Reddit data — Graduate School talk

This is the first post in a series I’ll be doing about posting on Reddit for 2013. The posts in this series search through every single post made to Reddit in 2013—that’s over 50 GB worth of data, and over 39,000,000 posts!

For this post, I examined every post made to any subreddit for any word that related to graduate school (including law and medical school) for each day of 2013, in either the “title” or the “self-text”. The key used for positive matches is at the end of this post.


Posts made to Reddit with words relating to graduate school in 2013. 1 data point for each day, red line is 7 point moving-average.

Maybe not as telling as I had expected, there’s a ton of variance day to day and week to week, but the most obvious observation would be the spike in graduate school related comments in the month of April, following a consistent increase in posts in March. I would suggest this is probably due to the fact that this is the time of the year when a lot of acceptance decisions come out.

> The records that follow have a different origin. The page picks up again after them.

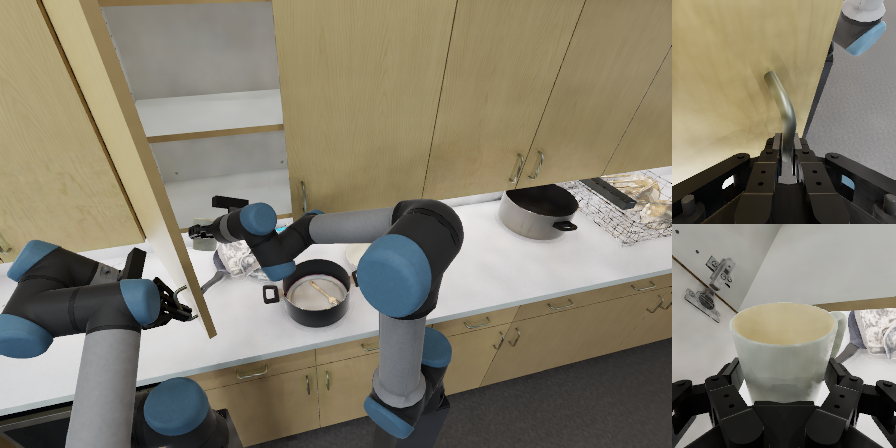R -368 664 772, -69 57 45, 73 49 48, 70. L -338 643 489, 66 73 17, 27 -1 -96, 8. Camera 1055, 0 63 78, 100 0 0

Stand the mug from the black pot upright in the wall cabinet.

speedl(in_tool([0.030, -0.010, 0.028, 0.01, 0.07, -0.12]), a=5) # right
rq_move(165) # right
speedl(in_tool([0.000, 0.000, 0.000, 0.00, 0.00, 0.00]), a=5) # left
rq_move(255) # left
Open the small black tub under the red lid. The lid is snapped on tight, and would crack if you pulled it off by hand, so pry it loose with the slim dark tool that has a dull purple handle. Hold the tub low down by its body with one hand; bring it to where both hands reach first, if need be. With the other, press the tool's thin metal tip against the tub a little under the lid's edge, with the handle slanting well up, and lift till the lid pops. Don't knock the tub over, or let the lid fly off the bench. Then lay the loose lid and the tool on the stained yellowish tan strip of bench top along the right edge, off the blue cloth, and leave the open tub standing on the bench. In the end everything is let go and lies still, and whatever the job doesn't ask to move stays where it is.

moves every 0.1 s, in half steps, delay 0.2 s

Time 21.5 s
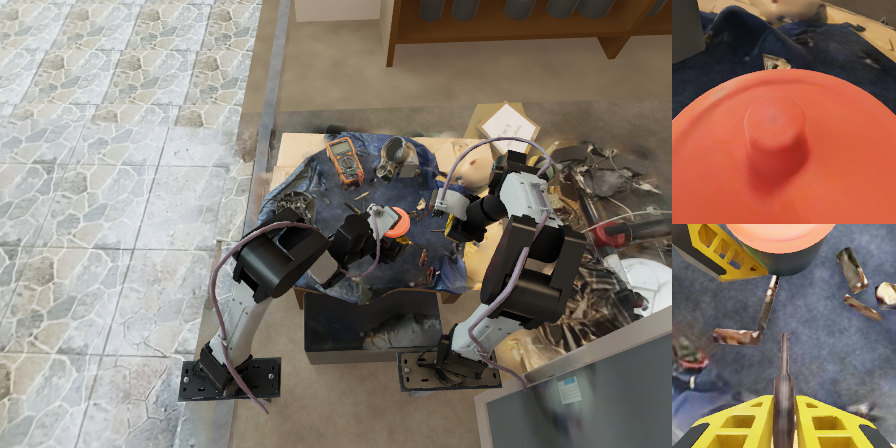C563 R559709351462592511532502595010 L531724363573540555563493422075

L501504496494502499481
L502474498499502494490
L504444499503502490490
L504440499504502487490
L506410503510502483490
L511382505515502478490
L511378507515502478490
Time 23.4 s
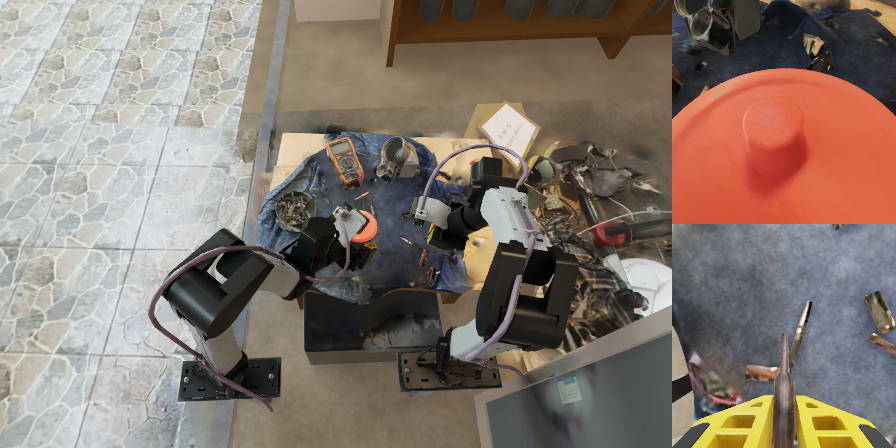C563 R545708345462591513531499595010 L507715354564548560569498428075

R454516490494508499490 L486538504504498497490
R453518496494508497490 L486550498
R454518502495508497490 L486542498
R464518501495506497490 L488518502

Normalizing the data against total posts for the day is not any more telling, the profile is stretched a bit in the y-direction. The 7 point moving-average is an attempt to remove the weekly periodicity of Reddit posting.

The key used was

["grad school", "graduate school", "master's", "masters", "phd", "gre", "letter of recommendation", "letters of recommendation", "doctorate", "law school", "med school", "medical school", "transcript", "undergraduate gpa", "undergrad gpa"]

There are of course many more keywords that could have been used, but many have multiple implications, and this list was used as an attempt to minimize false positives.